Anche la quota altimetrica di crescita lungo la dorsale appenninica e sulle Prealpi varia da 500 a 1.000 m.
L’altra specie di notevole interesse gastronomico e commerciale, il tartufo nero pregiato (Tuber melanosporum Vittadini), ha un areale di crescita più ampio. Oltre quelli raccolti in Italia, sono rinomati i truffefrancesi diffusi su gran parte del territorio, con aree di predilezione in Provenza e nel Pèrigord.
Il suo prezzo è inferiore a quello bianco, per i maggiori quantitativi di raccolta, non certo per minore valore gastronomico, trovando estimatori che lo preferiscono al bianco, da cui differisce per il colore del peridio nero a maturazione e rugoso, con verruche minute. La gleba, bianca negli esemplari più giovani, è nera fuligginosa con sottili venature bianche che virano all’aria verso il rosso-violaceo.

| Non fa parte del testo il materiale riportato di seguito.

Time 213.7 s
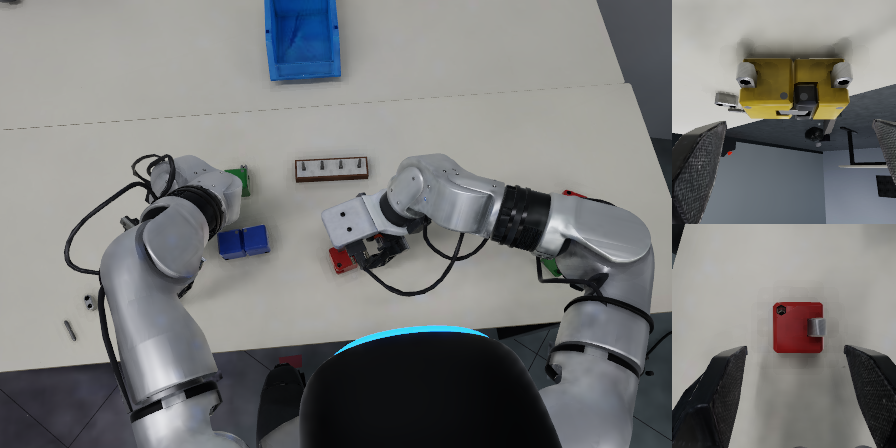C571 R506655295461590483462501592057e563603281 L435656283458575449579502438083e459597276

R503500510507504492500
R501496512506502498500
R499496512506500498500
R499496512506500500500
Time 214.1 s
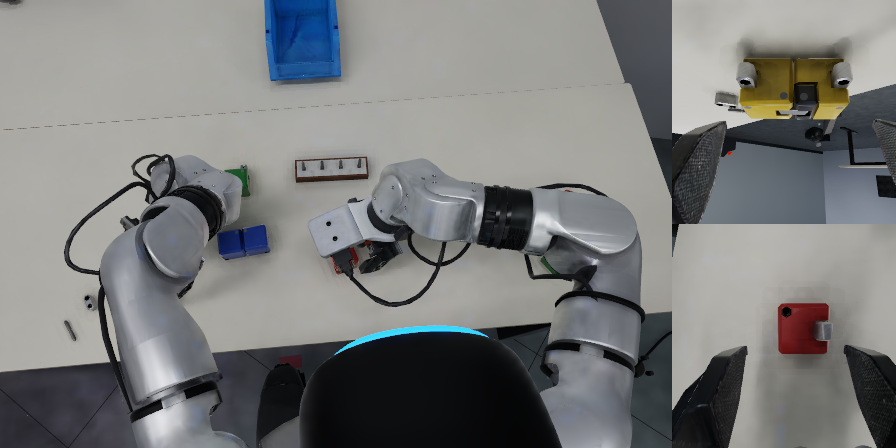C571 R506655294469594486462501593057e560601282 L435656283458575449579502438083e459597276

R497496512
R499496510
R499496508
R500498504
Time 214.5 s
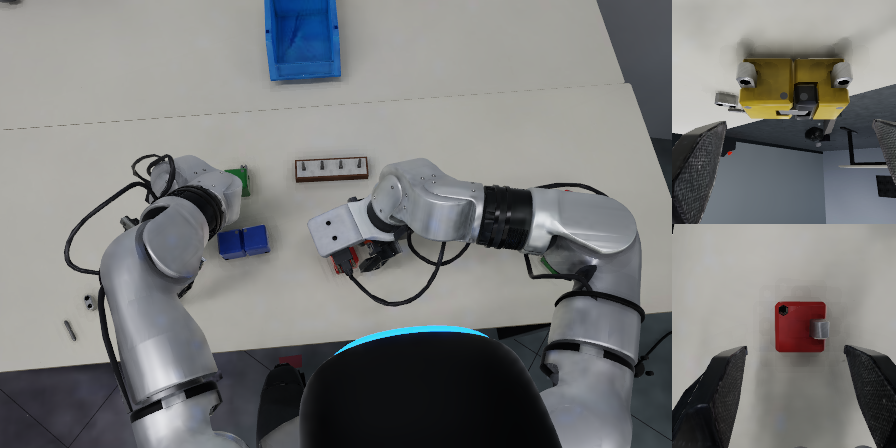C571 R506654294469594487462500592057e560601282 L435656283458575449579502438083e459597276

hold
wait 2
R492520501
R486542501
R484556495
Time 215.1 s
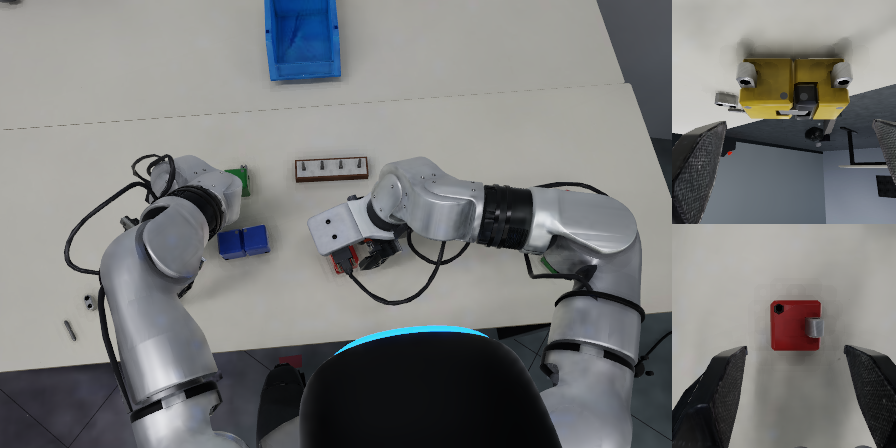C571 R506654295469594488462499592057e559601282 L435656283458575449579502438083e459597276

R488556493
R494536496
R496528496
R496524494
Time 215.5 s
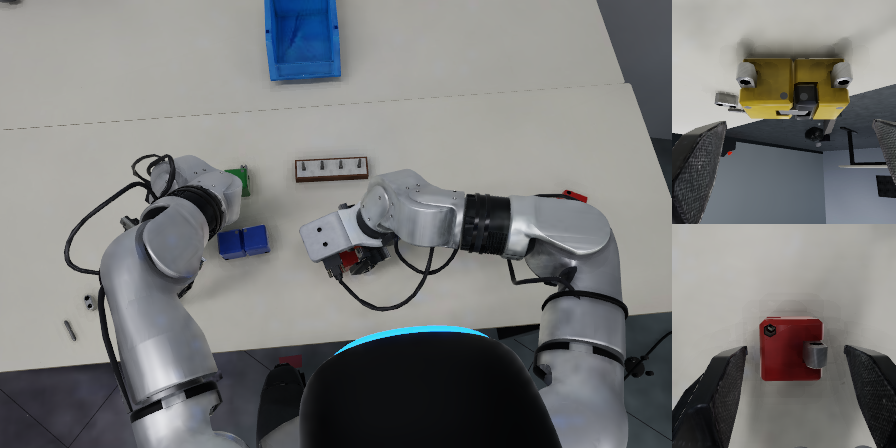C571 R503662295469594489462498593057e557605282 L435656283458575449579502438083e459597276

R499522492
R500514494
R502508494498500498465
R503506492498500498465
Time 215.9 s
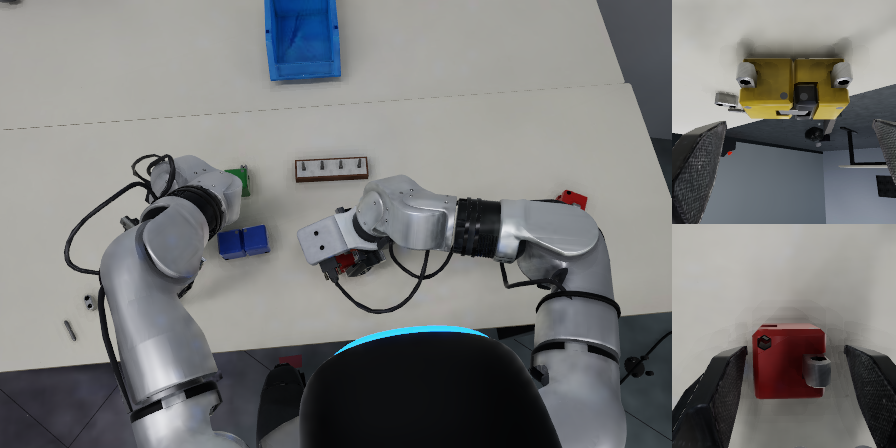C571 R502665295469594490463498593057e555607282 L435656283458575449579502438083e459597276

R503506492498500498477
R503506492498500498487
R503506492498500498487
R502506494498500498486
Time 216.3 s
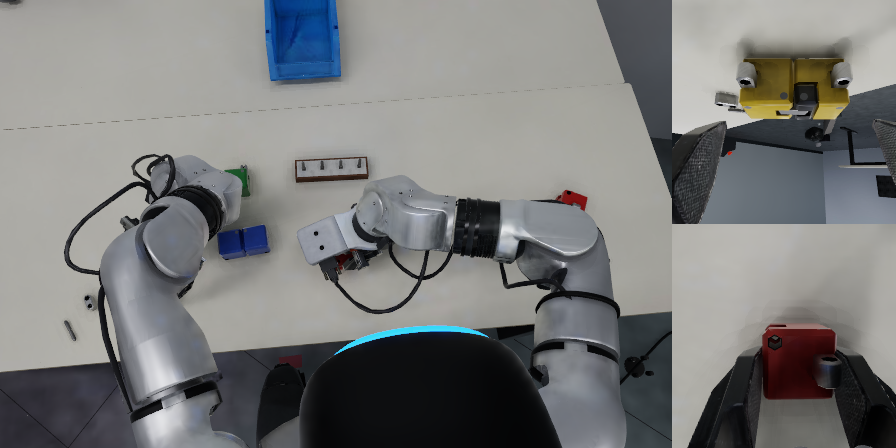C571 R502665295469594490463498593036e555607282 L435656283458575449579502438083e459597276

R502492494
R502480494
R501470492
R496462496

Emana un profumo intenso e il suo sapore è ancora più gradevole. Vive in simbiosi con querce (specialmente roverelle), carpini, noccioli, ecc. e matura, a seconda delle aree, dalla metà di novembre alla meta di marzo. Poiché il terreno su cui cresce presenta il “pianello” ovvero una chiazza di terreno pulito privo o molto povero di erba, anche se tale situazione non dà la certezza della sua presenza, agevola tuttavia i raccoglitori con pochi scrupoli che ne anticipano la raccolta fin da ottobre, per prenderli con la gleba ancora bianca e venderli ai ristoranti, per essere serviti mescolati con le fettine di tartufo bianco.
Il tartufo è la sentinella della salubrità dell’ambiente in mancanza della quale non si riproduce. Dissesto idrogeologico, cambio di uso dei suoli e cambiamenti climatici sono oggi i maggiori nemici di questi “tesori della natura”, ma anche attività antropiche più dirette quali la raccolta in periodi vietati e la diffusione di tartufi “alieni” (Tuber indicum; Tuber himalaiensis), di provenienza cinese. L’immissione di questi ultimi nel nostro Paese potrebbe risultare devastante, sia dal punto di vista ambientale che economico, perché le loro spore (semi) sono meno esigenti e più adattabili, propagandandosi facilmente, con il rischio di soppiantare i tartufi autoctoni, stravolgendo l’ecosistema.
Rendere il tartufo, vera ricchezza collettiva, e l’ambiente tartufigeno risorse rinnovabili é il motivo per cui l’Associazione “Città del Tartufo” è impegnata da anni nel percorso per la richiesta di riconoscimento del tartufo come Patrimonio immateriale dell’umanità dal parte dell’UNESCO.
Per constatare il legame intrinseco del tartufo con il contesto da cui proviene e che lo celebra con “buone pratiche” di salvaguardia del territorio, ma anche con assaggi e piatti gastronomici in cui odori e sapori dei tartufi si accompagnano alle eccellenze vinicole locali, bisogna visitare una delle tante mostre-mercato e fiere che si svolgono nelle Città del Tartufo, consultandone il calendario.